I am playing around with using do concurrent for GPU offloading and multicore architectures, I wrote a very simple daxpy which I’ve uploaded here. I am using the 25.5 version of nvfortran.
In short, for the sizes:
integer(int64), parameter :: n1 = 1024_int64*1024_int64*1024_int64*1_int64
integer(int64), parameter :: n2 = 1024_int64*1024_int64*1024_int64*2_int64
integer(int64), parameter :: n3 = 1024_int64*1024_int64*1024_int64*3_int64
integer(int64), parameter :: n4 = 1024_int64*1024_int64*1024_int64*4_int64
I perform a daxpy between vectors B = 3.0_dp *A + B, where B is initialized to 0.0_dp
and A to 1.0_dp
I compile with nvfortran -O3 fail.f90
and alternate between using -stdpar=multicore
. In the github you can use make
and as long as nvfortran is on the path it should work.
Without multicore
enabled my 4 tests pass, doing the daxpy from n1 to n4. With multicore enabled, once I hit n3 my arrays are filled with zeroes.

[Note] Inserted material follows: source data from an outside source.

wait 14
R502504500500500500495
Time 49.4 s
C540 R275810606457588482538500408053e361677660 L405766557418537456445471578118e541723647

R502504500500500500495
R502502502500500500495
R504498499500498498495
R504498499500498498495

The daxpy in question is just:
subroutine do_daxpy_of_size(n)
use, intrinsic :: iso_fortran_env, only: int64
real(dp), parameter :: tol = 1.0e-8_dp
real(dp), allocatable :: A(:), B(:)
real(dp) :: alpha
integer(int64), intent(in) :: n
print *, " my size is ", n
allocate(A(n), B(n))
do concurrent (i=1:n)
A(i) = 1.0_dp
B(i) = 0.0_dp
end do
alpha = 3.0_dp
do concurrent (i=1:n)
B(i) = alpha * A(i) + B(i)
end do
call check_array(B, 3.0_dp, tol, n)
deallocate(A,B)
end subroutine do_daxpy_of_size
Is this a bug or am I overlooking something obvious?